But the most important word in here is "consistent." What you teach someone when you teach them a language, the practice you invite them to join, is precisely the consistent and regular actions (not only the utterances, but the matching of utterance to occasion, and so on) that constitute its use, in short, its conventions. No regularity, no convention, and no language. — Srap Tasmaner
But I have been quite clear, in almost every one of my posts, that by convention I mean already-established use (of language), and not grammatical regularity. If you want to call grammatical regularity 'convention', then so be it, but then we are not talking about the same thing, and there is no disagreement.
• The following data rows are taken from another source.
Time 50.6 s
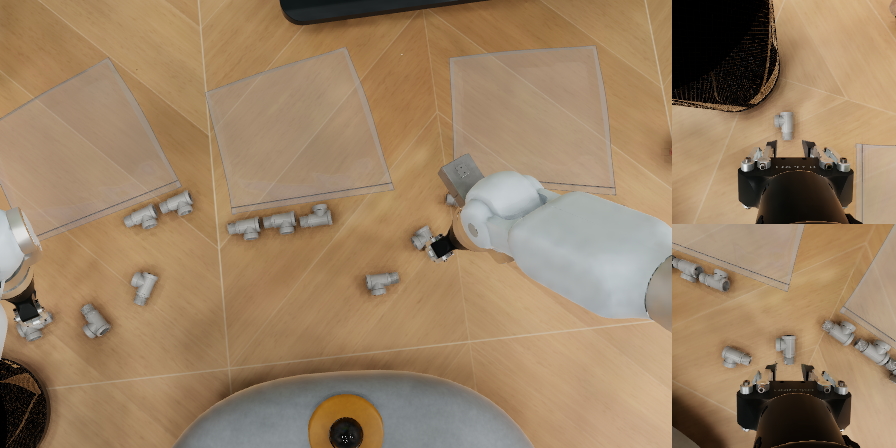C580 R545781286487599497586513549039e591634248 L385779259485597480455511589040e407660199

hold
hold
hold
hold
This is a tough sell because it's extremely difficult to imagine the "no other terms" part. I think we all reach in our minds for some foundational gestures we pretend are transparent and self-grounding. — Srap Tasmaner
I actually agree with this for the most part. My 'no other terms' qualifier is meant to apply to spoken or written language. I would however, modify your comment here to say not that we 'reach in our minds', but that we 'reach in our bodies', as it were. While it's not something I've mentioned yet for parsimony's sake, I'm a strong believer in the thesis that our elementary experiences of meaning are
bodily. That is, what we 'share' to begin with our quite simply our physiognomies: we are (to a large extent) laterally symmetric, forward oriented, motile, and gravity bound beings with limbs for grasping and a swivelling neck, and the way in which our physiognomies interact with the
affordances of our environment provides us with our 'initial', shared coordinates of meaning. It is the environmental relations we establish by means of our interactions with it that provide the germinal 'fund' of meaning out of which further meaning grows*. There's lots more to say on this, but I'll keep it short.
As far the this thread is concerned, again, one can call this shared physiographical ground a 'convention', but this would be a lexical stretch, and again, is not, and has never been, what I am arguing against.
*As argued by those like Lakoff and Johnson, David Olsen, David McNeill, Maxine Sheets-Johnston, and others (and anticipated, in fact, by Witty's famous line about a lion that could speak being totally unintelligible to us).
But by claiming ... that a few strings and gestures and their translated meanings is all it takes to have a language — Srap Tasmaner
Perhaps you could point out where, exactly, I make this claim. A direct quote would be nice. I did provide a couple of examples of "a 'new usage' that bears absolutely no association or link whatsoever to the conventional usages of the time in which it arose" (John's request) - which is what I was asked for, but if you think I meant these examples as 'all that it takes to have a language' then I'm afraid you're reading things that aren't there.